Smuggler is the story of a loser drop out named Kinuta (Satoshi Tsumabuki) who is conned into a big debt by only his lazy stupidity and is forced to take a job helping dispose of mob killed corpses. Kinuta's story limps along as he forms a relationship with his boss and tries to learn to be less of a pussy. The boy's failed dream of becoming an actor plays a big part of his story as he assumes little roles here and there to keep the crew out of trouble.

The more interesting story taking place throughout is that of assassin partners Vertebrae (Masanobu Ando) and Viscera (Ryushin Tei) who are usually involved in the dirty work that Kinuta is cleaning up. These two have a great onscreen chemistry that reminds quickly of Jules Winnfield and Vincent Vega in Pulp Fiction. Like that pair, Vertebrae & Viscera's conversations dip liberally into existentialism and provide the film's best dialog. They are also complete bad asses and when they aren't waxing poetic, they're mopping the floor with whatever dumb criminals think they can take a shot at the pair. Without a doubt these fight sequences are when Smuggler is at its best.

Note: The rest of this review contains analysis that some might consider to include spoilers.

Then it all goes horribly wrong. After a series of events leads to the smugglers transporting a captured Vertebrae, the killer escapes and Kinuta is told by his mentor to play the greatest role of his acting career and impersonate Vertebrae. What happens to Kinuta as he is "playing the role" is some of the most graphic and disgusting torture I've seen in a Japanese movie. Bones are broken, cheeks are sliced open, and red hot nails are shoved in between the poor kid's toes. It is awful and a complete stylistic break from the comic violence of the rest of the film.

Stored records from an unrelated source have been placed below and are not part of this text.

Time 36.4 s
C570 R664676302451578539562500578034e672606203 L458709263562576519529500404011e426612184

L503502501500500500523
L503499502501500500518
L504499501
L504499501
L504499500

Often when this sort torture is depicted in cinema it is with the aim to say something about the torturer. This is not the case in Smuggler. Here the torturer is a minor character that we immediately accept as a psychopath and move on. Ostensibly this scene is to speak to something in our protagonist Kinuta. If he is to follow through with his arc and find his confidence, then he needs to fully inhabit his role of Vertebrae to the point where he literally obtains his physical scars. I can understand the idea here, but the problem is that we as an audience have too much empathy for our protagonist and to experience that sort of extreme torture is too personally jarring when it can be explained away as easily as, "just don't let him torture you."

This sort of graphic pain inflicted on an empathetic audience just for the sake of extreme filmmaking is pitiful (see: Human Centipede 2 Review). I expected more from an innovative voice like Ishii. Unless this sort of torture porn is what you are looking for, stay far away.